Ärzte Zeitung online, 02.02.2016

Anwälte

Gemeinsame Sache mit Ärzten erlaubt

Das Bundesverfassungsgericht kippt eine Vorschrift, die Rechtsanwälten Partnerschaftsgesellschaften etwa mit Heilberuflern untersagt. Das eröffnet neuen Spielraum für Kooperationen unter Freiberuflern.

Von Martin Wortmann

Anwälte dürfen sich mit Ärzten und Apothekern verpartnern

Gegen das Verbot anwaltlicher Kooperationen mit Ärzten macht das Bundesverfassungsgericht die im Grundgesetz verankerte Freiheit der Berufsausübung geltend.

© Uli Deck/dpa

KARLSRUHE. Partnerschaftsgesellschaften von Ärzten und Apothekern mit Rechtsanwälten sind künftig erlaubt.

Ein gegenteiliges Verbot in der Bundesrechtsanwaltsordnung (BRAO) greift unverhältnismäßig in die Berufsfreiheit ein und ist daher verfassungswidrig, wie das Bundesverfassungsgericht in einem am Dienstag veröffentlichten Beschluss entschied.

Um eine umfassende, fachlich-juristische Beratung anbieten zu können, tun sich Rechtsanwälte häufig mit spezialisierten Kollegen aber auch mit anderen Berufsgruppen zusammen.

Zulässig ist dies laut BRAO allerdings nur mit Steuerberatern und -bevollmächtigten, Wirtschaftsprüfern sowie vereidigten Buchprüfern. Die Liste gilt als abschließend.

Im Umkehrschluss sind Partnerschaftsgesellschaften mit anderen Berufen, darunter etwa Ärzten und Apothekern, daher verboten.

Grundrecht auf Berufsfreiheit verletzt

Dennoch hatten ein Rechtsanwalt und eine Ärztin und Apothekerin im Raum Würzburg eine gemeinsame Gesellschaft gegründet. Tätigkeit sollten Gutachten und Beratung im Bereich des Arzt- und Apothekenrechts sein. Patienten behandeln wollte die Ärztin nicht.

Das Amtsgericht Würzburg lehnte die Eintragung in das Partnerschaftsregister unter Hinweis auf die BRAO ab. Dem folgte auch das Oberlandesgericht Bamberg.

In dritter Instanz hatte der Bundesgerichtshof allerdings verfassungsrechtliche Bedenken. Er legte die BRAO-Vorschrift daher dem Bundesverfassungsgericht zur Prüfung vor.

Das schloss sich den Argumenten des BGH nun an. Die Regelung sei mit dem Grundrecht der Berufsfreiheit unvereinbar, befanden die Verfassungsrichter in ihrem jetzt schriftlich veröffentlichten Beschluss.

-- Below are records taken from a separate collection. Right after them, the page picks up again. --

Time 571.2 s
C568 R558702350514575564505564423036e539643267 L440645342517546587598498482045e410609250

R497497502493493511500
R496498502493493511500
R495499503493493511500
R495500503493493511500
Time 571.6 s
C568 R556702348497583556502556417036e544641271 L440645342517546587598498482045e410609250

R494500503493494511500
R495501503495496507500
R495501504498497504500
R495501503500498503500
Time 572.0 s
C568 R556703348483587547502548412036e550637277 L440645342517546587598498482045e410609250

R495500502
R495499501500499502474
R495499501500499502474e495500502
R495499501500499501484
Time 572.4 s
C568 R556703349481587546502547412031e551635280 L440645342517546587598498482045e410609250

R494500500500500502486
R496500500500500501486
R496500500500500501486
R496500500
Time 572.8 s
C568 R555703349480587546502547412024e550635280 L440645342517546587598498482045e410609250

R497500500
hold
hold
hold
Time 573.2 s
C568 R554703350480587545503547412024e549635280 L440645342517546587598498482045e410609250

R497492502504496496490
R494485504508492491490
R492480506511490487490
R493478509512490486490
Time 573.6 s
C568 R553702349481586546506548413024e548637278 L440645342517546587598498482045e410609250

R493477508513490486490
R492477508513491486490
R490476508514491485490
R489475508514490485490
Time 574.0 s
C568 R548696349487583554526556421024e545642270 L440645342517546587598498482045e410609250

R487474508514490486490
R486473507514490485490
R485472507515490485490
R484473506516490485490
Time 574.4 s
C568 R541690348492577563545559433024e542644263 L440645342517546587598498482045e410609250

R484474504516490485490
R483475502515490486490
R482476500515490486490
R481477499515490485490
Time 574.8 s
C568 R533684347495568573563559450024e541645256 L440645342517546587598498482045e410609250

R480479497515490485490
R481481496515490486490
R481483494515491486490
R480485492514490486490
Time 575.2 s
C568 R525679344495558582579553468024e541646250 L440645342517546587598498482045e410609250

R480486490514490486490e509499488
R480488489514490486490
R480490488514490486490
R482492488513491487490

Allerdings betonten sie, dass der Gesetzgeber berufliche Zusammenschlüsse von Rechtsanwälten begrenzen darf. Dies solle die "anwaltlichen Grundpflichten" sichern, insbesondere die Verschwiegenheit und die unabhängige Interessenvertretung der Mandanten.

Doch Sinn einer berufsübergreifenden Partnerschaftsgesellschaft sei es gerade, fachliche Kompetenzen auszutauschen. Von den Kunden, die eine solche Sozietät beauftragen, werde dies "regelmäßig erwartet".

Eingriff in Berufsfreiheit

Ein Verstoß gegen die Verschwiegenheitspflicht liege in der internen Weitergabe von Informationen daher nicht. Für die Beratungsqualität und den wirtschaftlichen Erfolg einer Kanzlei seien solche Kooperationen oft entscheidend, der Eingriff in die Berufsfreiheit daher erheblich.

Das Risiko für die Verschwiegenheit nach Außen sei demgegenüber gering. Denn auch Ärzte und Apotheker unterlägen einer Schweigepflicht. Soweit die der Rechtsanwälte im Einzelfall darüber hinausgehe, habe der Gesetzgeber Risiken für die Vertraulichkeit bereits bei anwaltlichen Allianzen mit Steuerberatern und Wirtschaftsprüfern in Kauf genommen.

Der Beschluss könnte Anlass geben, einen Entwurf zur Änderung der BRAO aus 2006 wieder aus der Schublade zu holen.

Danach sollten Rechtsanwälte sich mit all jenen Berufsgruppen zusammenschließen können, die auch als Zweitberuf der Anwälte selbst als zulässig und "vereinbar" gelten. Eine abschließende Liste dieser Berufe gibt es nicht.